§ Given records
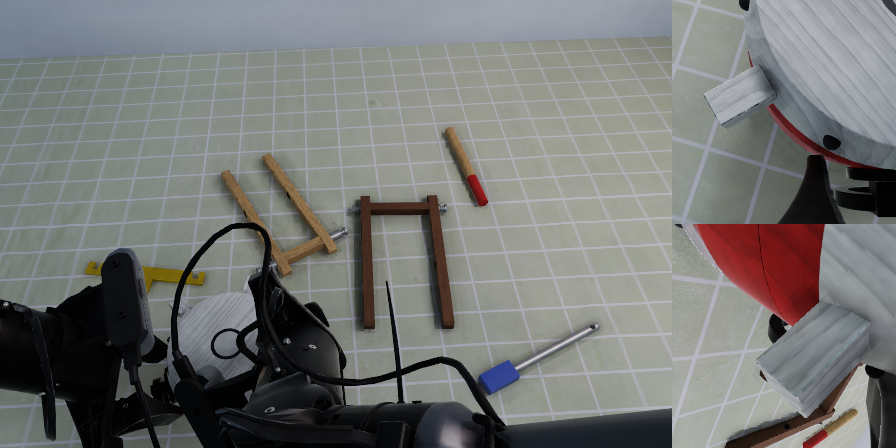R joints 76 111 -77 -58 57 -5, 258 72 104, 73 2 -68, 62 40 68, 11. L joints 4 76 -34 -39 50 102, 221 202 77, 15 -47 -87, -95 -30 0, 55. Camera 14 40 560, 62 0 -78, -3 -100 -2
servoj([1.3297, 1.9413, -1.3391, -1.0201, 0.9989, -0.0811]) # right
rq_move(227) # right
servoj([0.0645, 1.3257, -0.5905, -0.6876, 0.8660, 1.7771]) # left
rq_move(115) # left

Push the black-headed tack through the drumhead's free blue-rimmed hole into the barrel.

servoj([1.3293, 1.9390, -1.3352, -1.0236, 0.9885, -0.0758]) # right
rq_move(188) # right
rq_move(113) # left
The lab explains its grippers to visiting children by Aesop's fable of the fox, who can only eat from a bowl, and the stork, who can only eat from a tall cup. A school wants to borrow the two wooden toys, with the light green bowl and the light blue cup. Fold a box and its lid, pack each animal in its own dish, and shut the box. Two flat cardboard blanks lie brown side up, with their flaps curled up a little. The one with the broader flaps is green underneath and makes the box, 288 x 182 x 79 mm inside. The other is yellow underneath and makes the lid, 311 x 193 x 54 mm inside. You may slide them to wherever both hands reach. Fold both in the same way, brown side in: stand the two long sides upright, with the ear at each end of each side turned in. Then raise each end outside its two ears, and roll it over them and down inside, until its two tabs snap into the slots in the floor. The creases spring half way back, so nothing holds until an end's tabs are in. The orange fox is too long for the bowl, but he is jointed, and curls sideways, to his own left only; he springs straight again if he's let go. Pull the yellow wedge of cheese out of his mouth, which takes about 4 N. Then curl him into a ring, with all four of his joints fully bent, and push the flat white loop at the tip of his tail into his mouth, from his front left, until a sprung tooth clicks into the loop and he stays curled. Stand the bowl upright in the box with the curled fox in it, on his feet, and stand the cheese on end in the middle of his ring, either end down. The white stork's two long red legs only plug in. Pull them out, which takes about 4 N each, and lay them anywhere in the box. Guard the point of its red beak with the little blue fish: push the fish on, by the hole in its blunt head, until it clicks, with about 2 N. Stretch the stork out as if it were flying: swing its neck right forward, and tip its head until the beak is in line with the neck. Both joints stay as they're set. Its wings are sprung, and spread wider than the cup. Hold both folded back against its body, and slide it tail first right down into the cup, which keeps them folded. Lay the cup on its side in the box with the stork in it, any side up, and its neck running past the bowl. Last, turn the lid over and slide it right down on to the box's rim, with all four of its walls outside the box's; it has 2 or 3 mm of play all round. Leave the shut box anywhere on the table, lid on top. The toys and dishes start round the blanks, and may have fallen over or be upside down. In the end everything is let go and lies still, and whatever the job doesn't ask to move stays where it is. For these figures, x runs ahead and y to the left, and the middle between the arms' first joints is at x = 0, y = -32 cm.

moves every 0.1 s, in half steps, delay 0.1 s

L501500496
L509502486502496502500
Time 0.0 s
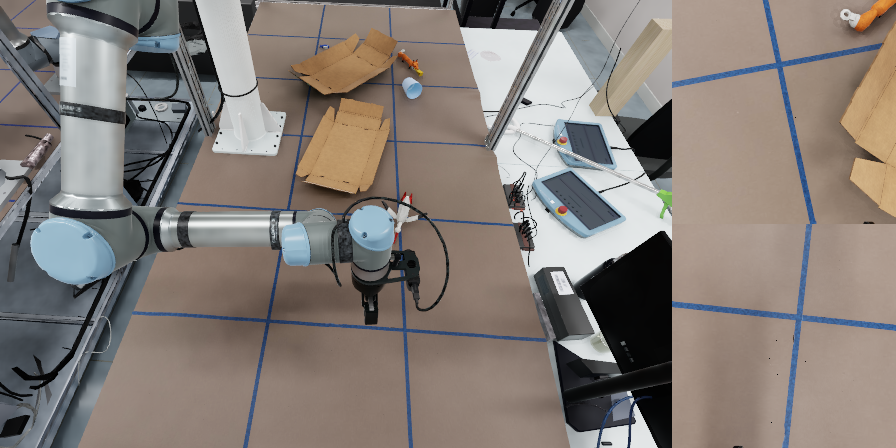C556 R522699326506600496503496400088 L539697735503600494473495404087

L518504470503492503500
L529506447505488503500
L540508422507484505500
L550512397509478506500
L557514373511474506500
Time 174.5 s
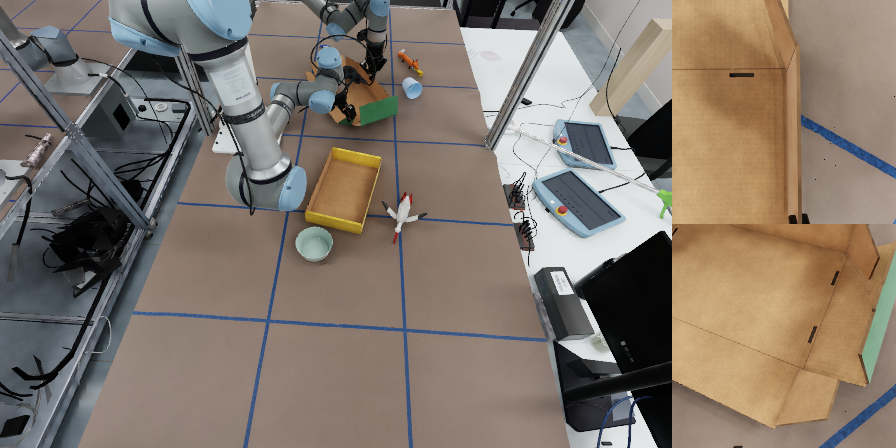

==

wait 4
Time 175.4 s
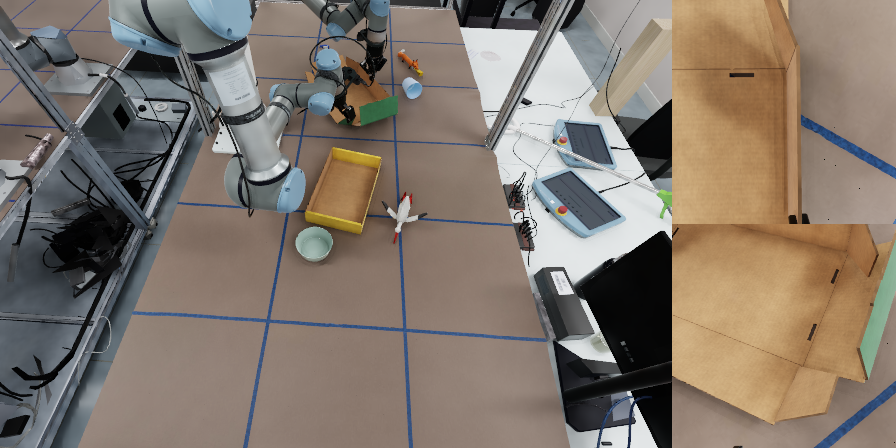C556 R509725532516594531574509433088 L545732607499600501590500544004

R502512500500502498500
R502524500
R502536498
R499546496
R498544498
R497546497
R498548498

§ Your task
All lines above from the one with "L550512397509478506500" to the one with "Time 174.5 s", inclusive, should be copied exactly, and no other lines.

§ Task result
L550512397509478506500
L557514373511474506500
Time 174.5 s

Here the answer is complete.